More Proof Iran Lied About its Nuclear Program
In January, Israeli intelligence agents infiltrated a secret Iranian facility and removed a trove of materials related to the country’s nuclear program.
The information confirmed what we already knew: that Iran has maintained the core of its nuclear program despite claims that it halted all nuclear activity in 2003. What we didn’t know, as reported by The Washington Post, was that in 2003 Iran was “on the cusp of mastering key bomb-making technologies.”
In April, Israeli Prime Minister Benjamin Netanyahu gave a dramatic presentation on the stolen documents and cited them as proof that Iran cannot be trusted.
This week, Israeli intelligence officials made public additional details including:
- How the documents were removed from a facility in Tehran
- The existence of design information for a nuclear bomb (provided to Iran by a foreign source)
- The existence of a secret metallurgical testing facility
- Attempts by Iranian officials to keep their nuclear program going after international inspectors confirmed it had been suspended
Tehran insists the documents are fake and has criticized the entire operation as an “orchestrated play” designed to convince President Trump to pull the United States out of the JCPOA – which he did less than a month after Netanyahu’s presentation.
Israel wanted Trump to pull out of the JCPOA because doing so would result in renewed US sanctions on Iran, a longtime enemy of Israel.
“Iran has always been clear that creating indiscriminate weapons of mass destruction is against what we stand for as a country and the notion that Iran would abandon any kind of sensitive information in some random warehouse in Tehran is laughably absurd. It’s almost as if they are trying to see what outlandish claims they can get a Western audience to believe,” said Iranian official Alireza Miryousefi.
Israel’s description of its raid in Tehran does sound like something out of an action film.
It all started in 2016, when Israel learned that Tehran had stashed away documents about its past nuclear activities after the signing of the JCPOA. The JCPOA, orchestrated by Obama, lifted sanctions on Iran in exchange for curbs on uranium enrichment. Other signatories include China, Russia, France, Germany, and the UK.
In January 2017, Iranian officials moved the trove of documents to a warehouse in southern Tehran. That’s when Israel started planning the heist.
In an operation that lasted more than six hours, Israeli agents broke into the building, disabled the security system, and removed information from more than 30 safes. The agents left with roughly 50,000 pages of printed material and more than 180 computer disks. How the agents managed to move so much material out of the building without being detected remains unclear.
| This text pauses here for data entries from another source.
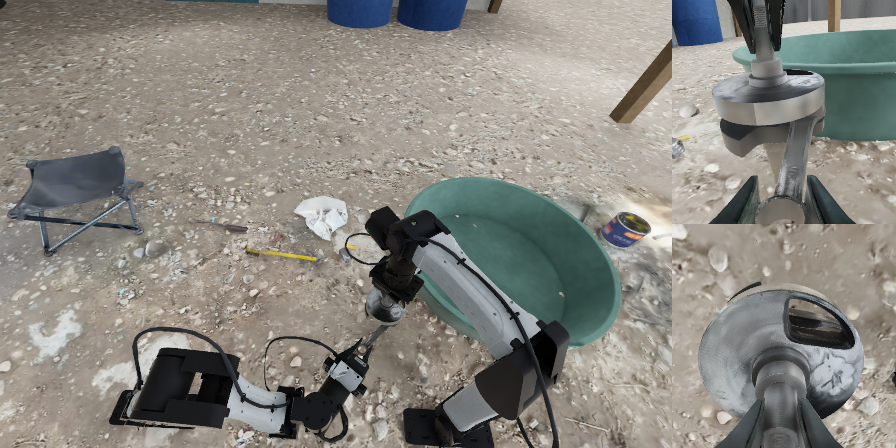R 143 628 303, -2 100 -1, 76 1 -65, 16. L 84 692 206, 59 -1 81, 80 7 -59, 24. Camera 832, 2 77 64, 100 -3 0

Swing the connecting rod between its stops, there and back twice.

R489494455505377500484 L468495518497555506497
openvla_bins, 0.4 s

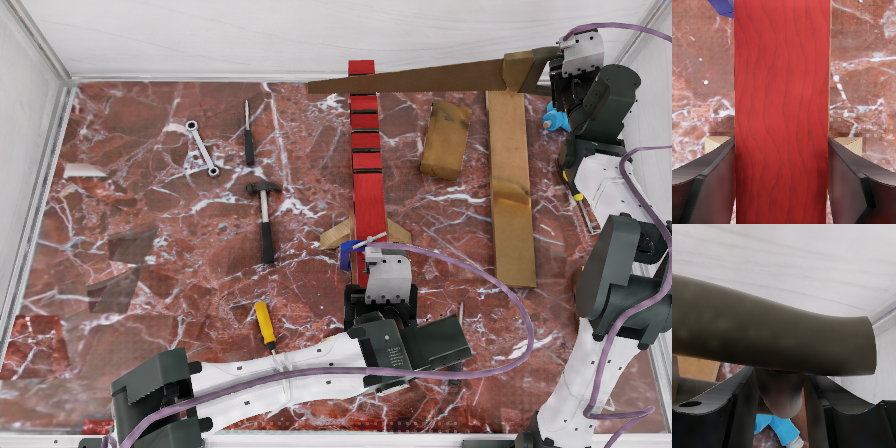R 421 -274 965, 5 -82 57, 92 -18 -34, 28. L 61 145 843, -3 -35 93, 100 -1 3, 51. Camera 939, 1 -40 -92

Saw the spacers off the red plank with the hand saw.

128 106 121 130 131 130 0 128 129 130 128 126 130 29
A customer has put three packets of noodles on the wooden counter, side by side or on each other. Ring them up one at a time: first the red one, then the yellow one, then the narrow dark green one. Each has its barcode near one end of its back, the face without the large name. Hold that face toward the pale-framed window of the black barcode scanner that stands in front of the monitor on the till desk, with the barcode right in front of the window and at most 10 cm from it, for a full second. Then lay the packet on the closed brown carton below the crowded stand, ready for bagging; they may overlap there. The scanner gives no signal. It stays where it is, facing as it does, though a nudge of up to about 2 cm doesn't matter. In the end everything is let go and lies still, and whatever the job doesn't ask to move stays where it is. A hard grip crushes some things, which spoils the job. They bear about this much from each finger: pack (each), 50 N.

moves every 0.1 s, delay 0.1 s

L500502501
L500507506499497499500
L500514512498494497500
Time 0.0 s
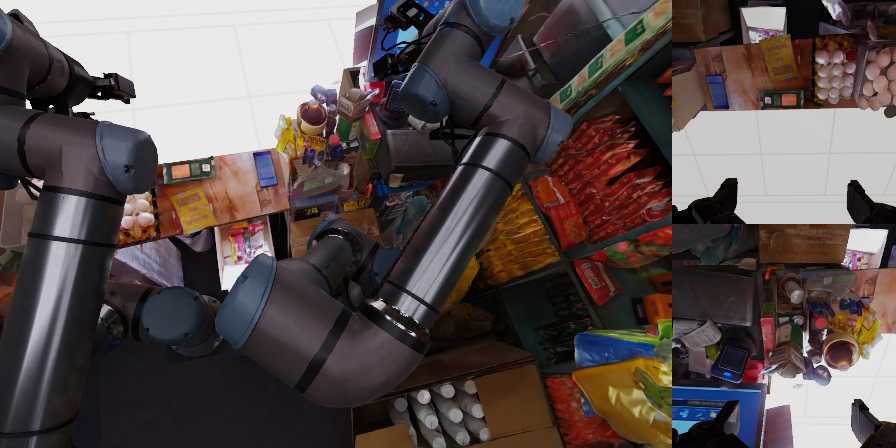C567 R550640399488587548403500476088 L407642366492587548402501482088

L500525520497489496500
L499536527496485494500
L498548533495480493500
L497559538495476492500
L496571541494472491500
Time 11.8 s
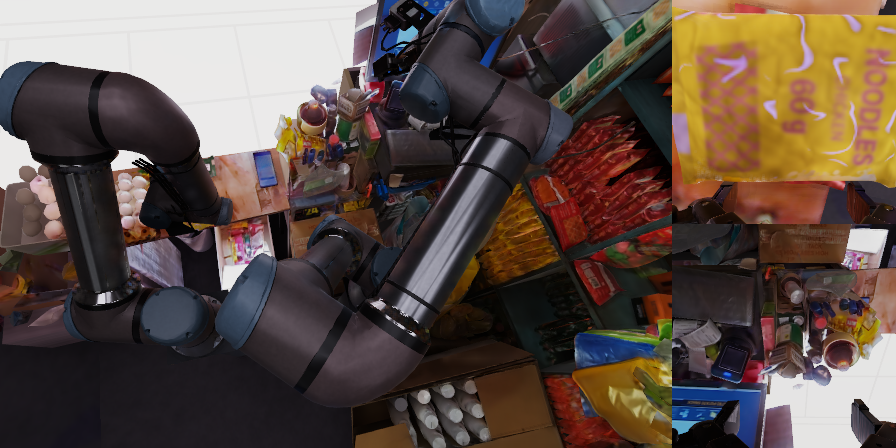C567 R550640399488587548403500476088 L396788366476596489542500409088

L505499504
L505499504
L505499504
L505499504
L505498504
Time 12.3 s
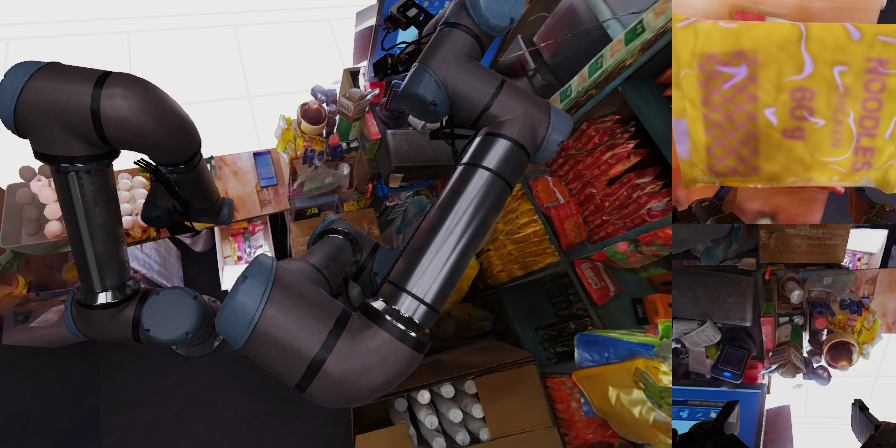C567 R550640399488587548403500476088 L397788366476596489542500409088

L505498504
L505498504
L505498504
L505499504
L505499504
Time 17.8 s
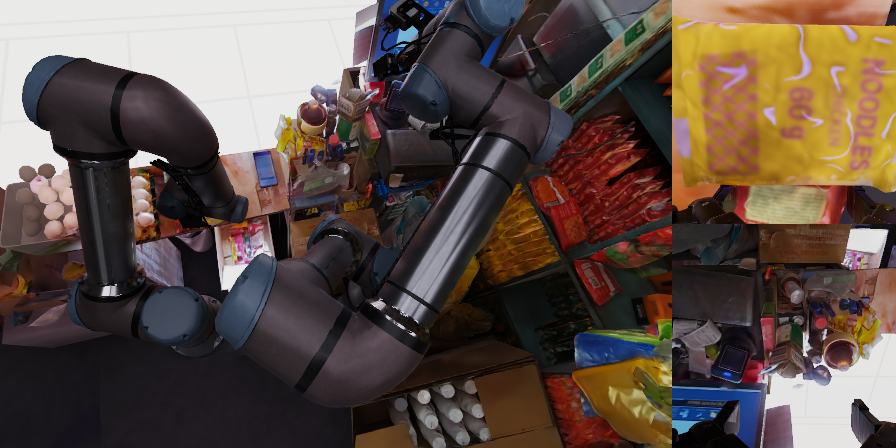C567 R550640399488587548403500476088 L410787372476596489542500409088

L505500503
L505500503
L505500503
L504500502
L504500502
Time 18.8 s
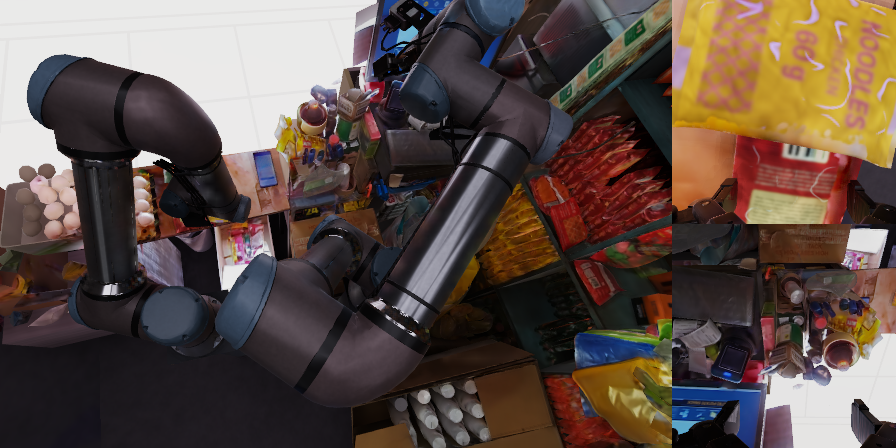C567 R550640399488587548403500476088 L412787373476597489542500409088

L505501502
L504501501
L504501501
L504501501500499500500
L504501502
And while a majority of the documents describe activities that occurred before the US invasion of Iraq in 2003, the stolen information is significant in that it proves:
- Iran’s weapons development program was more advanced than we thought
- Nuclear research continued in secret after Iran publicly halted nuclear operations in 2003
The stolen information also includes photos of an explosives-testing site the IAEA had long searched for and memos describing uranium contamination at the site. And while the information does not explicitly prove that Iran violated the JCPOA, Israel insists it is enough to prove that Tehran cannot be trusted.
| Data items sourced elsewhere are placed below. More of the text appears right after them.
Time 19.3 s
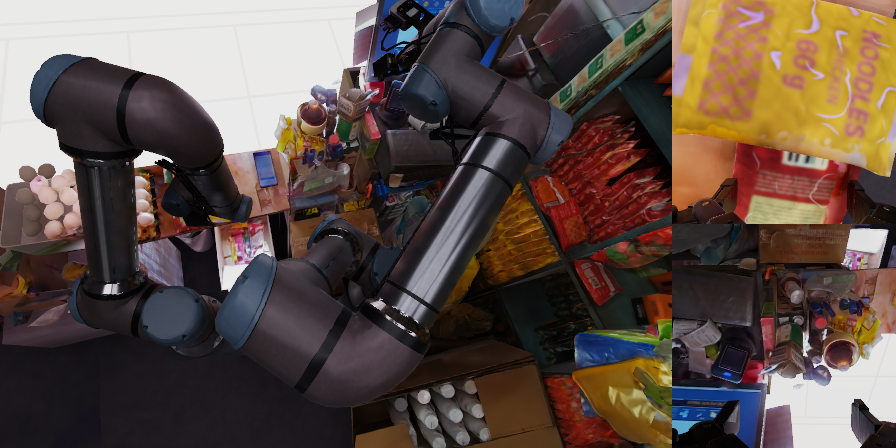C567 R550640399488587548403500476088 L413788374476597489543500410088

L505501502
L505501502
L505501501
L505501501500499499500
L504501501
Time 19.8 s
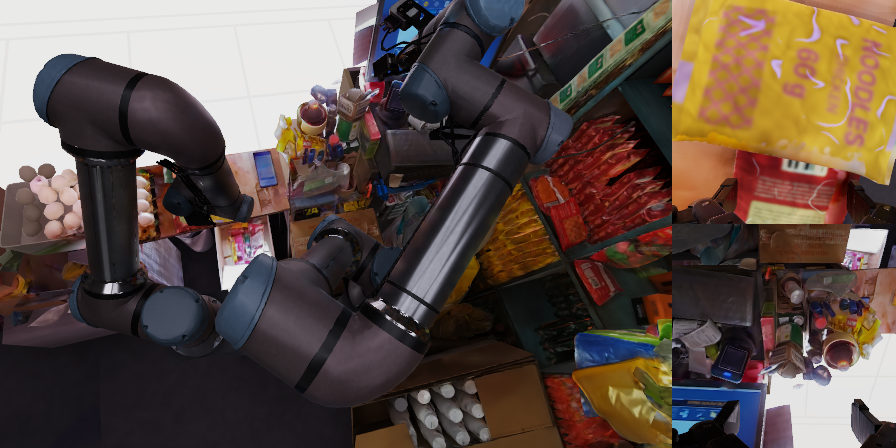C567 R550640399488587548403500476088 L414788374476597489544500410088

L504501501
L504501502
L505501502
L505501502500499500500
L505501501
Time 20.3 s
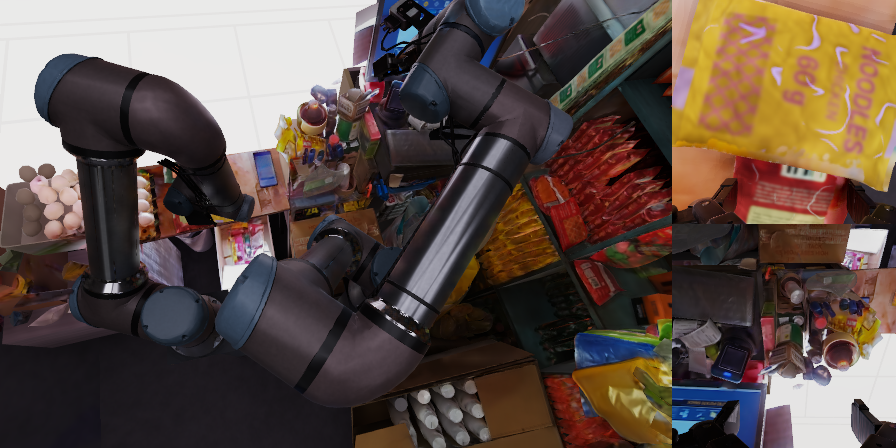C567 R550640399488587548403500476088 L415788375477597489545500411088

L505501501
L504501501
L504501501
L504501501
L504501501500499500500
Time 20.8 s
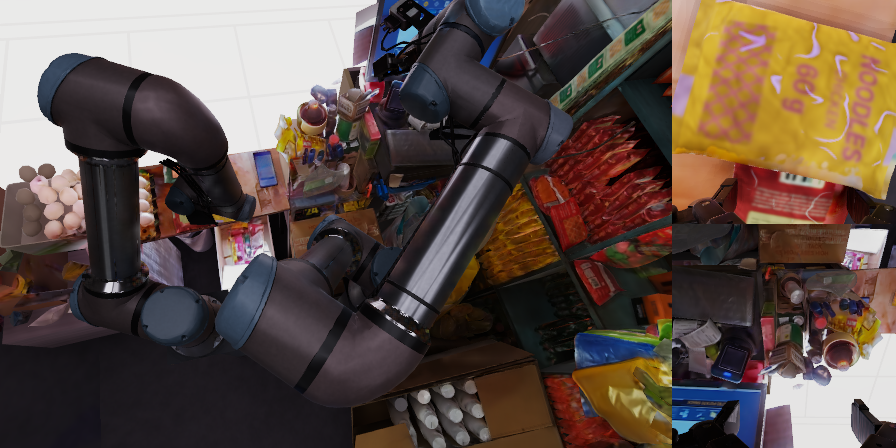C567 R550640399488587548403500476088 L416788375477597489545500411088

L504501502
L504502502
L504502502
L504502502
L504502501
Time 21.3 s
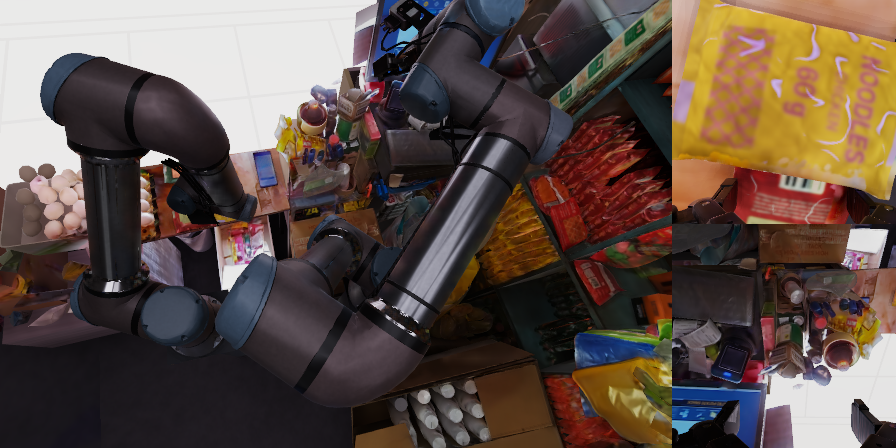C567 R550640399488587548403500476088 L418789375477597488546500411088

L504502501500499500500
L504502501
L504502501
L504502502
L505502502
“This archive explains why we have doubts,” said one Israeli official. “It explains why the [JCPOA] to us is worse than nothing, because it leaves key parts of the nuclear program unaddressed. It doesn’t block Iran’s path to the bomb. It paves Iran’s path to the bomb.”
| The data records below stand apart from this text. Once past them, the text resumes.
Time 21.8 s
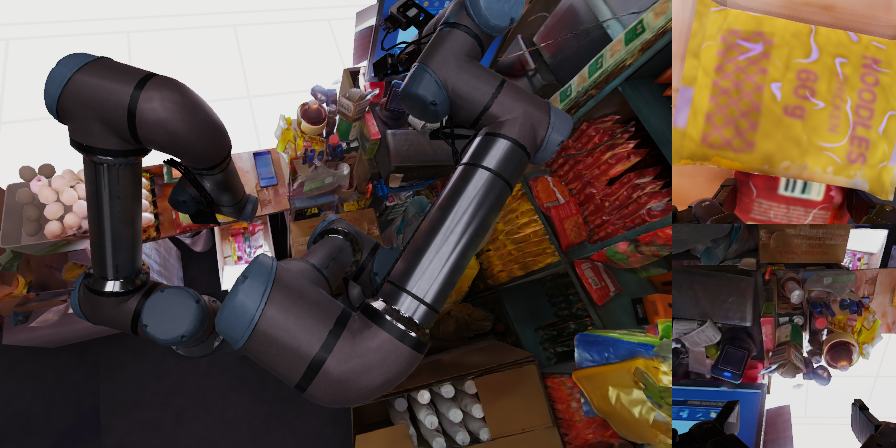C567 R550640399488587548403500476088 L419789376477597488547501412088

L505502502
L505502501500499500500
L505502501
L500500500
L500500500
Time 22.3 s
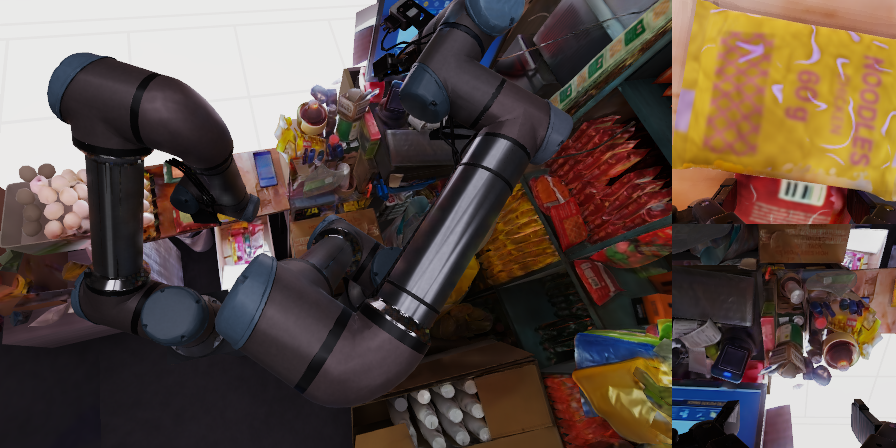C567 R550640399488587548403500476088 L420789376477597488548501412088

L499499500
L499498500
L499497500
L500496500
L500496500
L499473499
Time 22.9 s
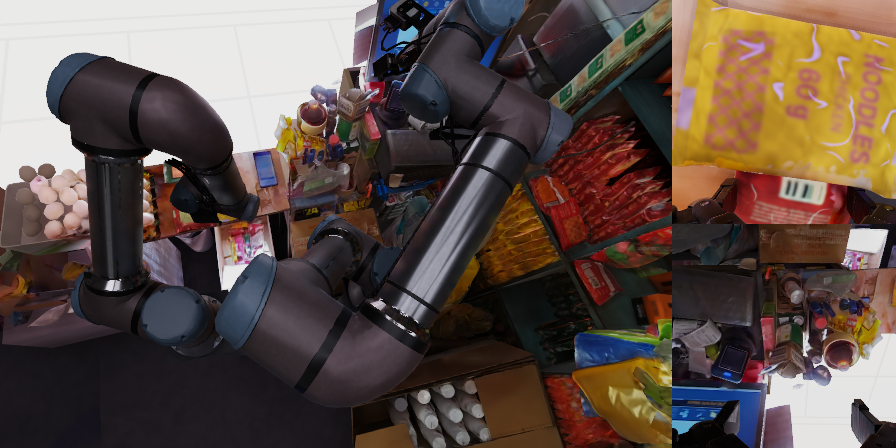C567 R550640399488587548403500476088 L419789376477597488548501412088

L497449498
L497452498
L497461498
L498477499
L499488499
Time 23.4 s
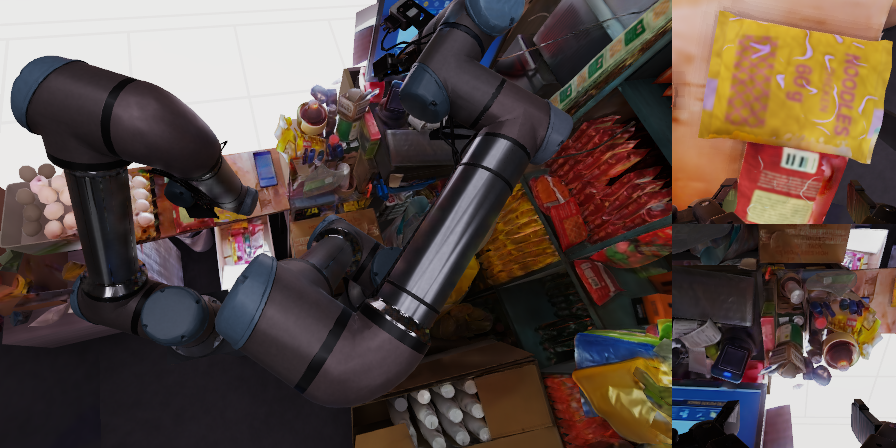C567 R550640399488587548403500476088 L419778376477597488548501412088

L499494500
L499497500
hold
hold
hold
When the JCPOA’s restrictions expire in a few years, Iran will be allowed to resume work on a nuclear weapon Israel sees as a threat to its existence.
“These documents are old, but they have a bearing on the future,” said a second official. “It’s not a history lesson. They have capabilities they can use in the future.”
Supporters of the JCPOA insist the new revelations show why the nuclear deal was necessary. “We were at the table precisely because we knew that Iran harbored ambitions to build a nuclear bomb, and we wanted a verifiable agreement to block those ambitions,” argues former State Department official Jake Sullivan. “In my view, the recent revelations do the opposite of undermine the deal – they reinforce the need for it.”
The JCPOA, which is still in effect despite Trump’s withdrawal, supposedly blocks Iran from obtaining the materials it would need to build a nuke and includes provisions that will alert the IAEA if Iran starts to build a weapon.
The nuclear agreement was the “least risky option to prevent Iran from acquiring nuclear weapons,” says nuclear physicist James Acton. Abandoning the JCPOA “could have – in fact, will likely have – the effect of bringing these problems forward by many years.”
Editor’s note: The JCPOA was a ludicrous deal from the start. No one trusted Iran to keep its bargains, not even the Obama Administration.